To read and decode the signs of nature

SUSTAINABLE: A new movement within agriculture that draws on so-called regenerative principles works to increase the humus content, the microbiological life in the soil and cultivate the soil's ability to bind CO2.

Pitch black and hopeful

ECOLOGY: I the Deep Adaptation Norway group articulates the fear of collapse and total collapse. Artificial intelligence and wild plants, preparing for the disaster, unity and fear are discussed there. In that context, Professor Jem Bendell recommends an ideological paradigm shift in the footsteps of Buddhism, deep ecology and critical theory.

A seasick pirate on spaceship Earth

ECOLOGY: In this story, life on the sailboat becomes a microcosm. Tourists' life in the south disturbs the wildlife – while underwater life has been lost due to overfishing, erosion is increasing due to lost kelp forests. Is it possible to understand that the world that supports the body and consciousness is nature itself?

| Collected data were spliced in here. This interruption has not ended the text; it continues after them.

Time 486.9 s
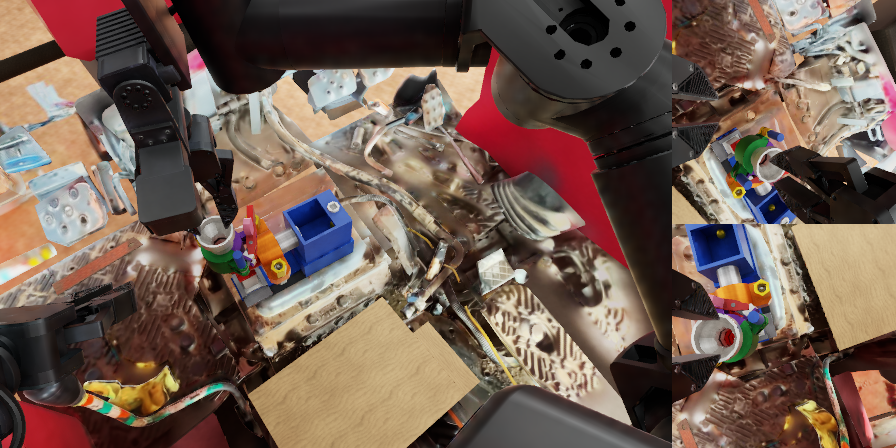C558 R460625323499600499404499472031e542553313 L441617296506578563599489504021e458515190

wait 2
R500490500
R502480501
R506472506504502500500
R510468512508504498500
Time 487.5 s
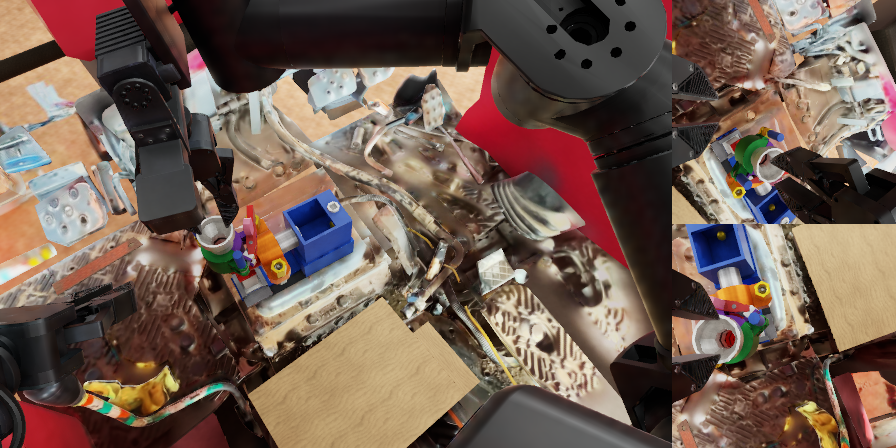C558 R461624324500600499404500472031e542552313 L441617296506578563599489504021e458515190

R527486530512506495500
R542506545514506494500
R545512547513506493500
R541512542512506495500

We live on a damaged planet

NATURE: At a time when national nature goals and international nature agreements have finally made it onto the agenda, problem formulations and value concepts such as those in this book by Sigurd Hverven are very important.

Thinking about the planet

ECOLOGY: With the planet as an anchor point, various themes are highlighted here – growth and non-growth, the anthropocene and our understanding of nature, tipping points, disasters and possible futures, geoengineering, fabulous animals and biopolitics.

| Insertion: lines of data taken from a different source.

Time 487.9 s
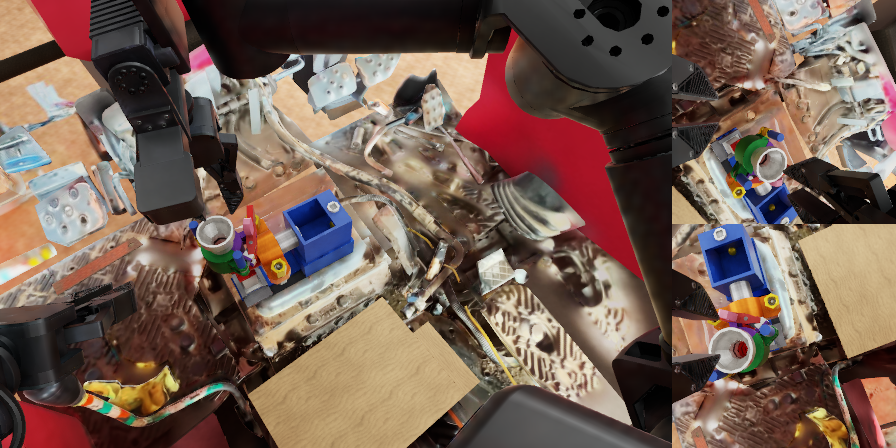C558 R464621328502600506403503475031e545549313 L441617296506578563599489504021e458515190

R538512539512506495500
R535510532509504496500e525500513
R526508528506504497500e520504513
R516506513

The vitality of all things

MATERIALISM: It's about nature, ethics and influence – stem cell research, power outages, obesity epidemics and food policy.

Photography in a climate time

Copenhagen Photo Festival: Photography can capture nature, document it, but also process nature. Showcase the being, the exotic, the disappearing in a special way.

The ecocentric man

NATURE: Conversation portrait with author Erland Kiøsterud about our ecological responsibility.

“It would is not over. Long live what it would be! ”

NATURE: The attempt to control nature's wildness locally has created uncontrolled effects globally. Do we have to freeze and sweat more in the future, or is civilization far wilder?

A movie for the big screen

BREATHTAKING:Ambitious portrayal of nature and the people who live and work in Lofoten.

About being attentive and taking the lot of things

TRÆER: Through a conversation with trees, the author of the book becomes clearer about his relationship to loneliness, vulnerability and the grief of the disappearance of things.